Change in Trauma-related cognitions	Day 0 baseline, 3 months	Changes in levels of trauma-related cognitions assessed by the Post-Traumatic Cognitions Inventory (36-252 higher scores indicating higher incidence of negative trauma related cognitions).
Change in Self-reported arousal	Day 0 baseline, 3 months	Changes in self-reported arousal levels measured with Self-Assessment Manikin (Self-Assessment Manikin measures arousal using 3 subscales: Valence, 1 unpleasant to 5 pleasant; Arousal rating, 1 calm to 5 excited; and Dominance, 1 independent to 5 dependent).
Change in Physiological arousal	Day 0 baseline, 3 months	Changes in physiological arousal levels measured by heart rate variability (HRV).
Change in PTSD Knowledge	Day 0 baseline, 3 months	Changes in levels of PTSD Knowledge measured by the PTSD Knowledge Test (0-14, higher scores indicating more PTSD knowledge).
Change in Stress management strategy use	Day 0 baseline, 3 months	Changes in use of the breathing retraining techniques as measured by self- and caregiver-reports during in-session homework review.

Secondary Outcome Measures

Name	Time	Method
Change in PTSD Symptoms	Day 0 baseline, 3 months	Changes in PTSD symptoms measured by the PTSD Checklist for Diagnostic Statistical Manual-5 (DSM-5; 0-80 higher scores indicating more severe symptoms).
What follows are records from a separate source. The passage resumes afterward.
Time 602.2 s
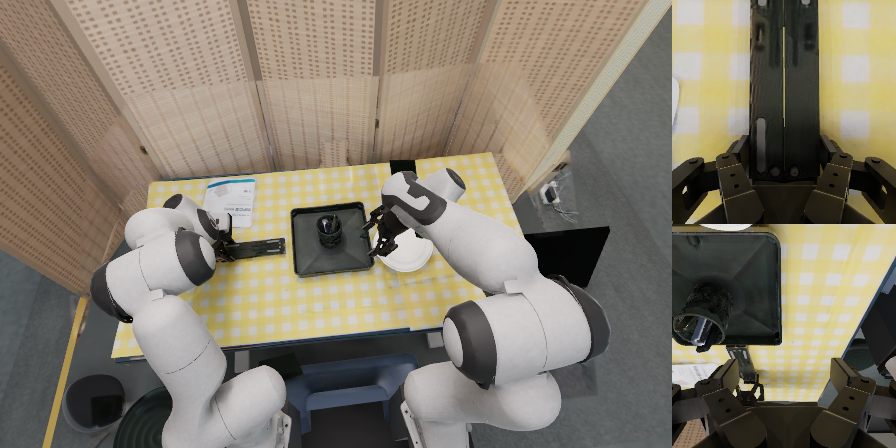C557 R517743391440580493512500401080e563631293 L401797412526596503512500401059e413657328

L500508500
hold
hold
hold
Change in Depression Symptoms	Day 0 baseline, 3 months	Changes in depression symptoms measured by the Patient Health Questionnaire (PHQ-9; 0-27 with higher scores indicating more severe depression).
Change in Anxiety Symptoms	Day 0 baseline, 3 months	Changes in anxiety symptoms measured by the Generalized Anxiety Disorder-7 (GAD-7; 0-21 with higher scores indicating more severe anxiety).
Change in Functional impairment	Day 0 baseline, 3 months	Changes in functional impairment assessed by the WHO Disability Assessment Schedule II (WHODAS 2.0; 0-48 with high scores indicating more severe functional impairment).